Lorsque un régulateur classique PID s’avère insuffisant d’assurer une bonne régulation du processus, on doit ou bien changer la structure du système de commande ou proposer d’autres algorithmes de commande plus sophistiqués, notamment la commande par calculateur numérique. Ces méthodes sont communément appelées méthodes de régulation avancées.

 

Il est important de souligner que pratiquement toutes ces méthodes nécessitent un modèle du système à réguler, ce qui évidemment limite leur utilisation à des systèmes de complexité modérée. En génie des procédés, on utilise surtout les méthodes classiques qui ont été présentées jusqu’à présent et lorsqu’il est nécessaire on peut envisager d’appliquer ces méthodes avancées.

 

Ici, on présente trois types de régulation basées sur la modification de la structure de commande: la régulation cascade, la régulation de tendance et la régulation de rapport en donnant leur principe, leur apport ainsi que leur limitation à travers des exemples concrets.

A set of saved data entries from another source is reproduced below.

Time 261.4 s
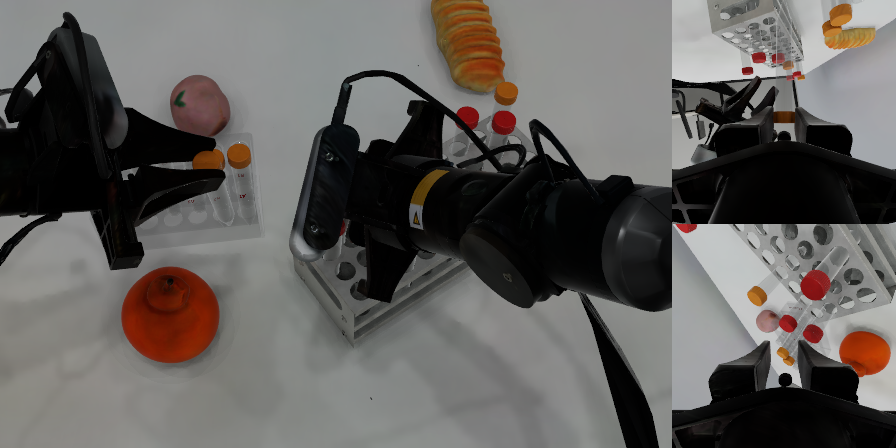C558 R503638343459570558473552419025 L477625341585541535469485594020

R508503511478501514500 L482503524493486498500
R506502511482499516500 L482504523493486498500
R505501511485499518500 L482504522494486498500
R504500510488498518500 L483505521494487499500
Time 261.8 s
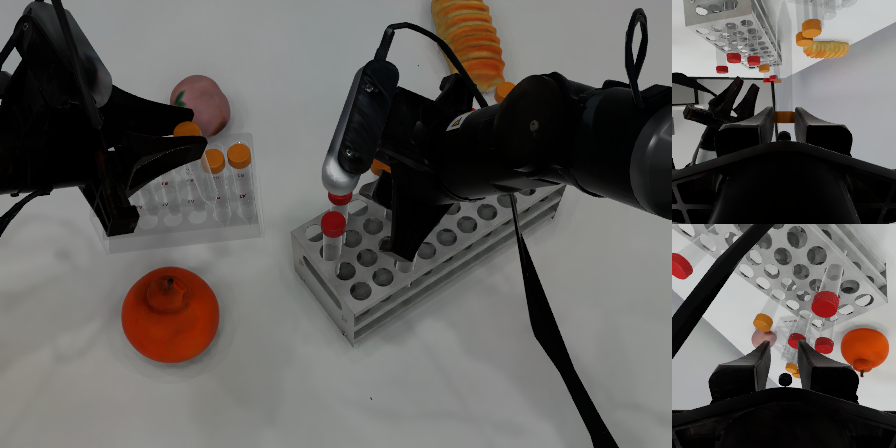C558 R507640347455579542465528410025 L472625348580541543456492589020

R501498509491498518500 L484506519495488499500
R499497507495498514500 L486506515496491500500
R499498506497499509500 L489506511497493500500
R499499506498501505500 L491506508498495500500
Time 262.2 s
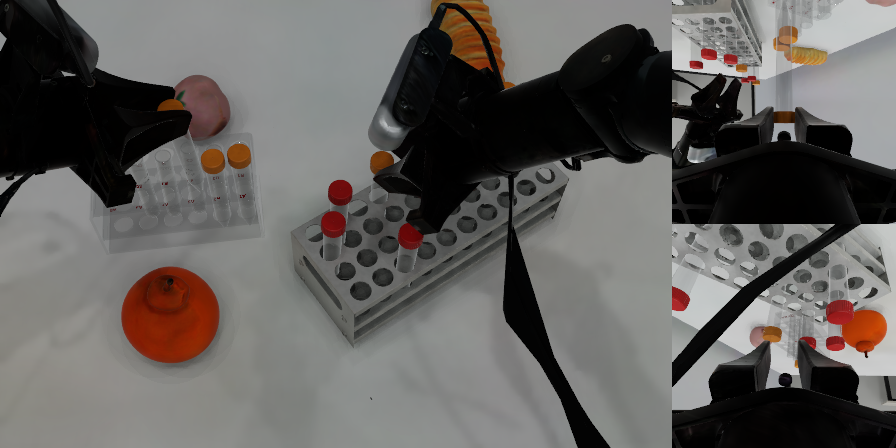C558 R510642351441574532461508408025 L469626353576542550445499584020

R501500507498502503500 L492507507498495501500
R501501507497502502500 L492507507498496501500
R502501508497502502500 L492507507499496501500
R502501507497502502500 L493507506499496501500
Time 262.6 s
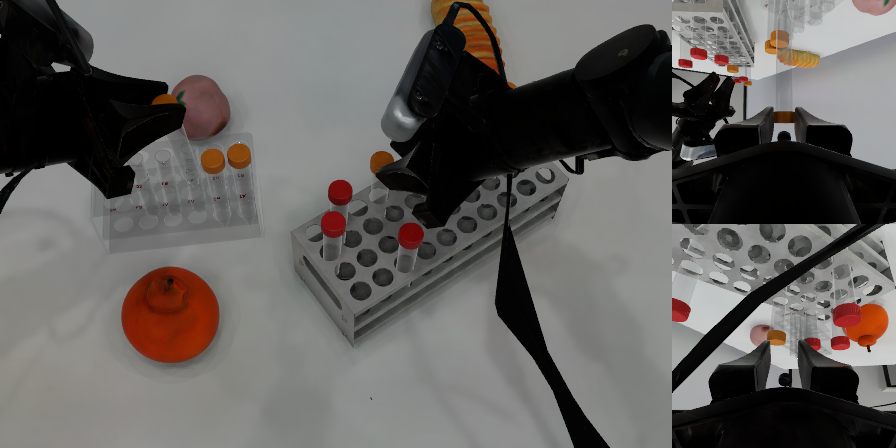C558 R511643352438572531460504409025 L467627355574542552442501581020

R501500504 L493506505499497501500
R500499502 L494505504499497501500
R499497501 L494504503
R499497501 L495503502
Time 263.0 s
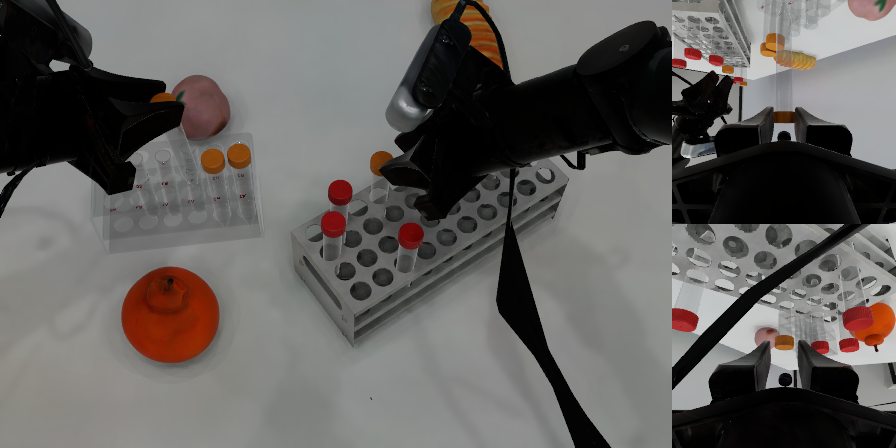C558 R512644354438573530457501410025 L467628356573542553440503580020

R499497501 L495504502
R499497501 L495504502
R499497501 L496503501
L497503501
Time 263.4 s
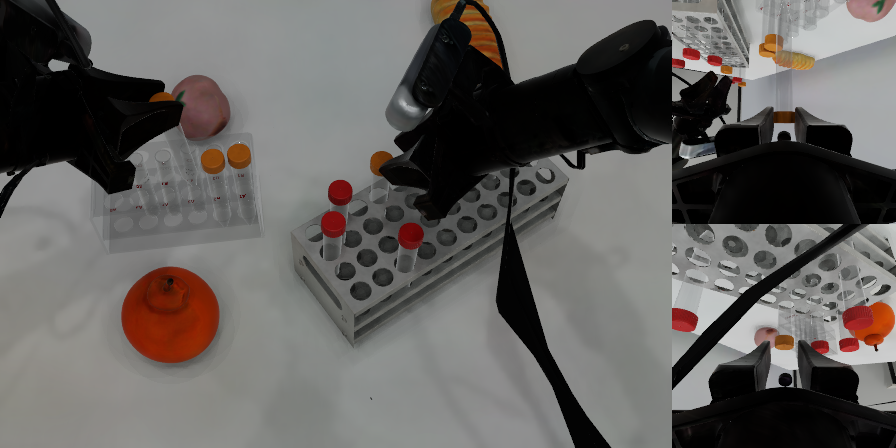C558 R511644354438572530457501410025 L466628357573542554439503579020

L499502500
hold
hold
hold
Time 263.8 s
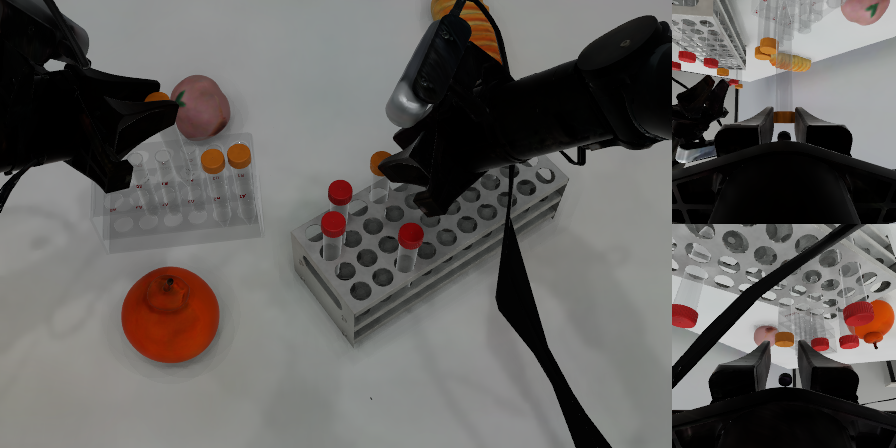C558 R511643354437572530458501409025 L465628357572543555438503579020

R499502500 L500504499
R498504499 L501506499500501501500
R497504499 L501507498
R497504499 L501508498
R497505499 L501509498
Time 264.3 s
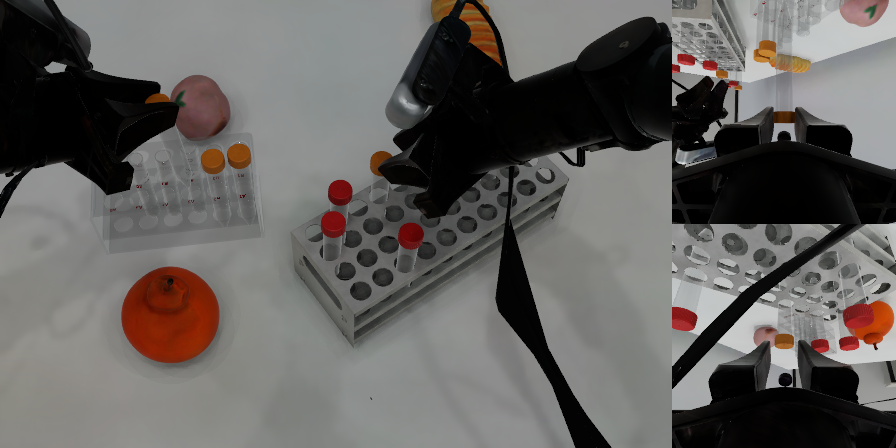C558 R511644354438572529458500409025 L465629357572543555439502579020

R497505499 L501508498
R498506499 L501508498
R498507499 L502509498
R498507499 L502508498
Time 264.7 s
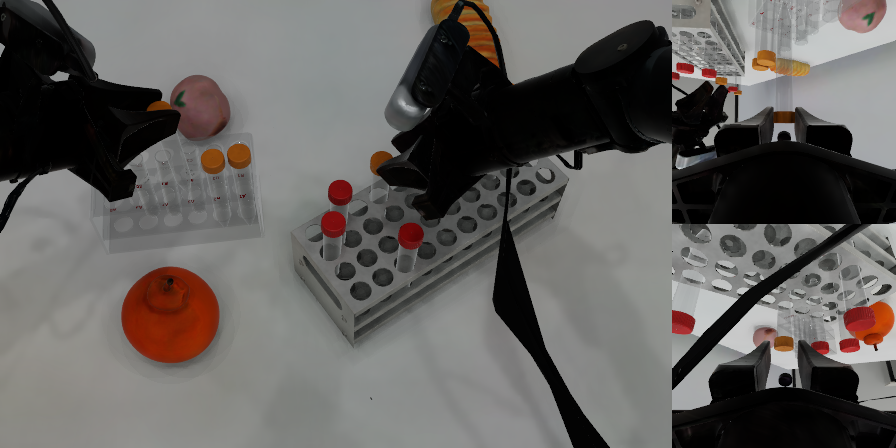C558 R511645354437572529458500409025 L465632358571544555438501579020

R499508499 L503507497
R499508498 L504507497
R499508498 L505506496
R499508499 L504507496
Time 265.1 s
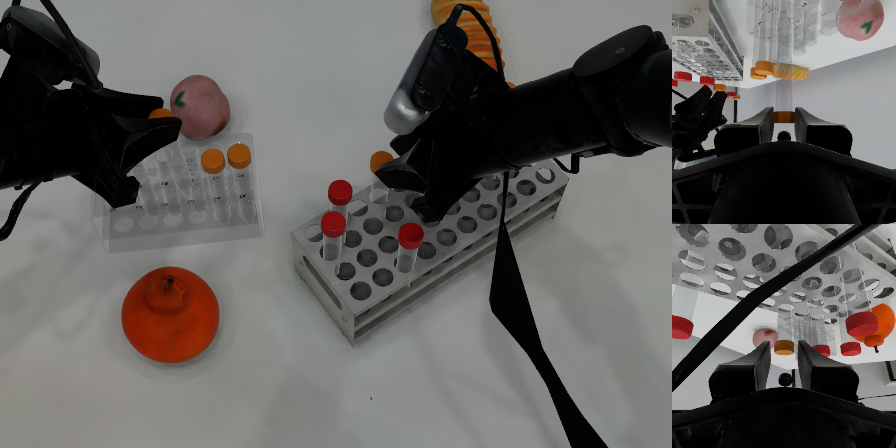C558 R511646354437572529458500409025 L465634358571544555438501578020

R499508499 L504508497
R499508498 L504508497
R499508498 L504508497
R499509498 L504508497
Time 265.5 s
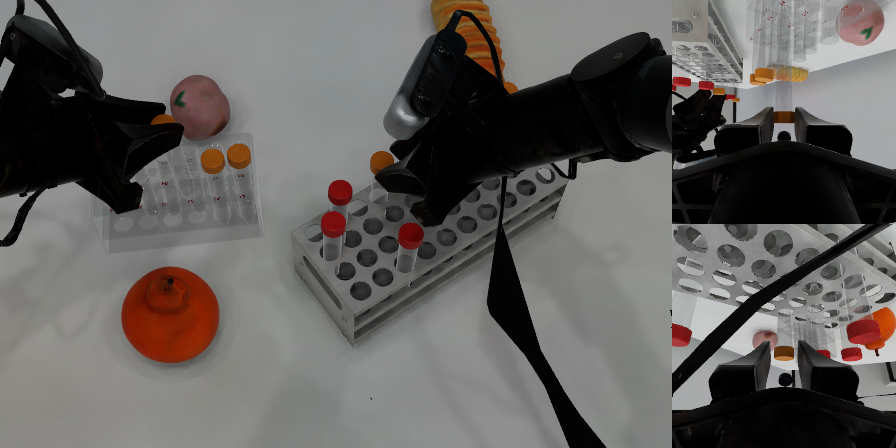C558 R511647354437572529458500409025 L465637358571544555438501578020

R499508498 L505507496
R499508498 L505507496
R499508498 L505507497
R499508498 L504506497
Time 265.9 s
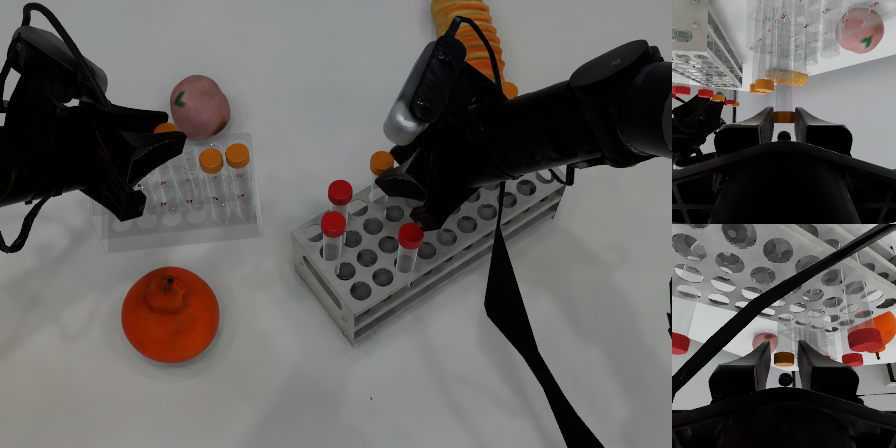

6.9.1. Régulation cascade.

6.9.1.1. Principe.

 

La régulation cascade est une technique utilisée pour permettre aux procédés qui ont une dynamique lente d’avoir une réponse rapide face aux perturbations extérieures ainsi qu’aux changements de consigne.

 

L’idée repose sur la décomposition d’un qrocessus complexe en plusieurs sous-systèmes. Sans perte de généralité, on suppose pour fixer les idées une décomposition en deux sous-systèmes comme le montre  la figure 6.49.

 

La variable intermédiaire Mi généralement appelée variable d’état, possède la propriété d’être en avance temporelle par rapport à la grandeur de mesure M. Si par exemple une modification sur l’action U ou une perturbation affectant le sous-système 1, la variable d’état Mi sera la première a être affectée avant la variable de mesure M. En d’autres termes, la grandeur d’état Mi permet de renseigner sur l’état futur de M. Cette forme de prédiction peut être exploitée judicieusement pour réaliser une régulation cascade.

 

 

Fig 6.49

La régulation cascade est composée d’au moins de deux boucles imbriquées. Une première boucle, la boucle interne (boucle esclave), a pour grandeur réglée Mi. La deuxième boucle externe (boucle maître), a pour grandeur réglée la grandeur M.

 

La figure suivante représente la structure de commande d’une régulation cascade composée de deux boucles :

 

Fig 6.50

 

La grandeur principale est contrôlée par une boucle maître avec un régulateur R2(p), dont la sortie sert de consigne à la boucle secondaire, régulé par le régulateur R1(p).

 

Le reproche qu’on fait habituellement à une boucle de régulation classique est que le régulateur ne commence à réagir pour effectuer une correction suite à l’effet d’une perturbation qu’une fois qu’il en est informé, c’est-à-dire qu’une fois que la mesure s’en trouve modifiée.

 

Avec la structure cascade, si une perturbation affecte le sous système 1, celle-ci sera prise en charge par la boucle interne. Cette boucle doit être bien dimensionnée de manière à ce qu’elle soit rapide, et ainsi l’effet de la perturbation peut être neutralisée sans qu’il y’a une répercussion significative sur la grandeur principale.

 

Donc, une condition impérative pour l’efficacité de la boucle cascade est que la boucle interne doit être rapide et plus précisément, elle doit plus rapide que la boucle externe. D’ailleurs on note d’après le schéma fonctionnel de la boucle cascade que le sous-système 1 a été remplacé par une boucle interne. Il va de soit que le régulateur R1 doit être paramétré de manière à assurer cette rapidité.

 

Mais l’avance temporelle de la variable état Mi sur M ne sera plus acquise si une perturbation affecte le sous-système 2, mais elle continuera à l’être néanmoins en cas de changement de consigne. Compte tenu que l’avantage de la boucle cascade est de diminuer le régime transitoire, ce changement de consigne sera traité plus rapidement.

 

6.9.1.2. Exemple : Procédé de séchage des solides en continu.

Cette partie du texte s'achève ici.